The objective of scar treatment is to give the skin a more acceptable physical appearance. Total restoration of the skin, to the way it looked prior to the acne, is usually not possible, but scar treatment may improve the appearance of the skin considerably.

The scar treatments that are currently available include:

Fillers such as Fat, Colagen, Hyaluronic acid and others: Fat is taken from one area of the body and prepared, and injected under the scar to elevate the depressed scar. This method of autologous (from your own body) fat transfer is usually used to correct deep contour defects caused by scarring from nodulocystic acne. Because the fat is reabsorbed into the skin over a period of 6 to 18 months, the procedure usually must be repeated. Longer lasting results may be achieved with multiple procedures or using other longer lasting fillers such as Hyaluronic acid.

Microdermabrasion. Microdermabrasion uses aluminum oxide crystals passing through a vacuum tube to remove surface skin. This is similar sandblasting. Only the very surface cells of the skin are removed, so no additional wound is created. Multiple procedures are often required but scars may not be significantly improved.

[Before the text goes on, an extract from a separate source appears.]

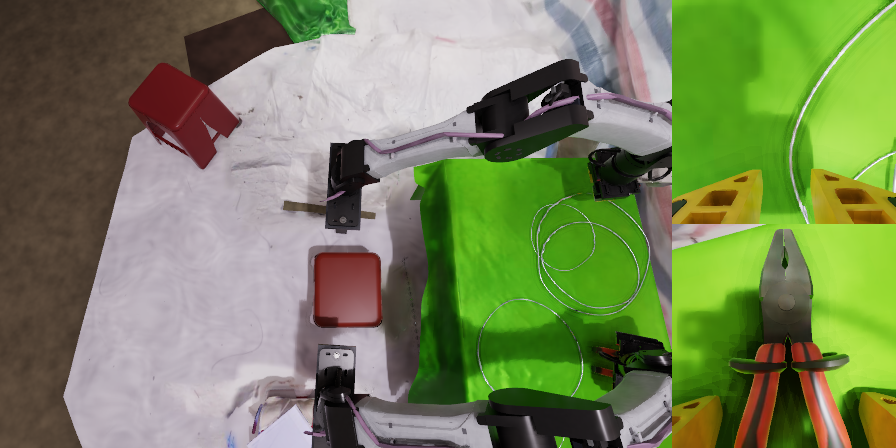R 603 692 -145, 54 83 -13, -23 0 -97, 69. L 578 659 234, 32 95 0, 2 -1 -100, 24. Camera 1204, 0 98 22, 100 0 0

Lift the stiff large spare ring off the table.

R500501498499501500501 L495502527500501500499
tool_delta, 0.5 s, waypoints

Dermabrasion. This can be the most effective treatment for acne scars. Under local anesthetic, a high-speed circular brush is used to remove surface skin and alter the contour of scars. Superficial scars may be completely removed, and deeper scars may be reduced in depth. Dermabrasion does not work for all kinds of scars; for example, it may make ice-pick scars more noticeable if the scars are wider under the skin than at the surface. In darker-skinned people, dermabrasion may cause changes in pigmentation that require additional treatment. This technique if applied by some one not familiar with it may make the scars much worse and cause further scarring.

Laser Treatment. Lasers of various wavelength and intensity may be used to modify scars and reduce the redness of skin around healed acne lesions. The type of laser used is determined by the results that the laser treatment aims to accomplish. Tissue may actually be removed with more powerful lasers such as the carbon dioxide laser. In some cases, a single treatment is all that will be necessary to achieve excellent results. Because the skin absorbs powerful bursts of energy from the laser, there may be post-treatment redness or even hyper-pigmentation for several months.

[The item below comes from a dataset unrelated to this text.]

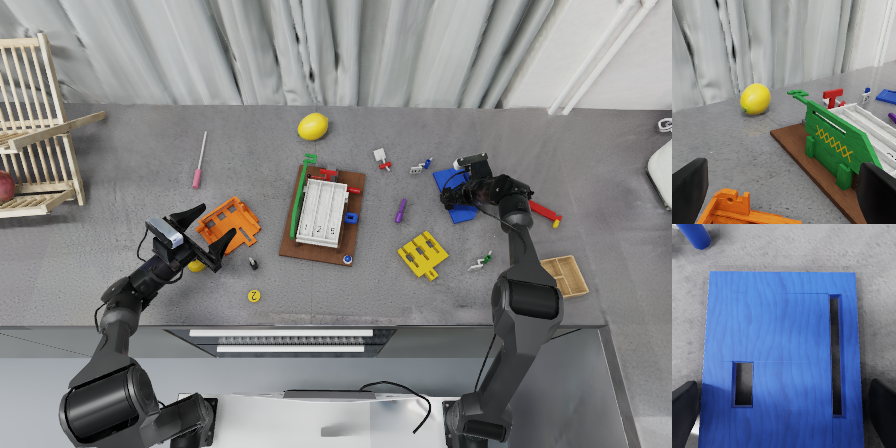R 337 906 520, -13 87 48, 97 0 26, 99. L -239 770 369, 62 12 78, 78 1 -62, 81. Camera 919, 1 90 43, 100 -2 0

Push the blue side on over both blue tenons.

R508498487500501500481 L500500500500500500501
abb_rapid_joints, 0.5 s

Skin Surgery. Some ice-pick scars may be removed by "punch" excision of each individual scar. In this procedure each scar is excised down to the layer of subcutaneous fat; the resulting hole in the skin may be repaired with sutures or with a small skin graft. Subcision is a technique in which a surgical probe is used to lift the scar tissue away from unscarred skin, thus elevating a depressed scar.

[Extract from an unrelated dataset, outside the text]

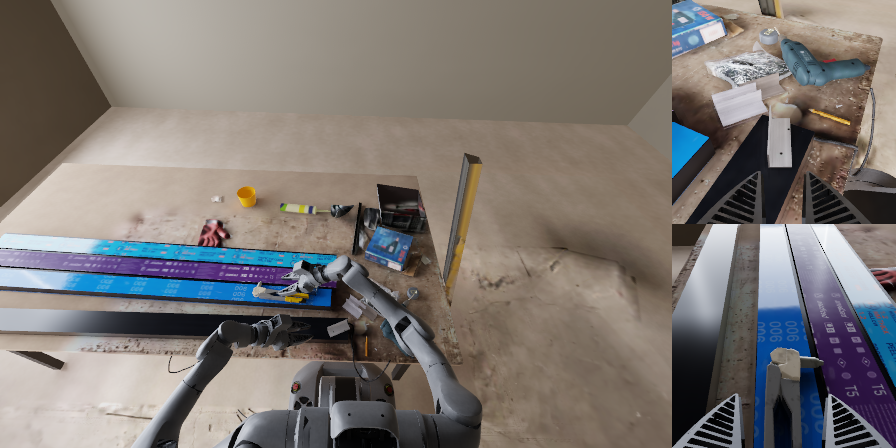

Skin Grafting. Skin grafting may be necessary under certain conditions—for example, sometimes dermabrasion unroofs massive and extensive tunnels (also called sinus tracts) caused by inflammatory reaction to sebum and bacteria in sebaceous follicles. Skin grafting may be needed to close the defect of the unroofed sinus tracts.

Treatment of keloids. Surgical removal is seldom if ever used to treat keloids. A person whose skin has a tendency to form keloids from acne damage may also form keloids in response to skin surgery. Sometimes keloids are treated by injecting steroid drugs into the skin around the keloid. In some cases the best treatment for keloids in a highly susceptible person is no treatment at all.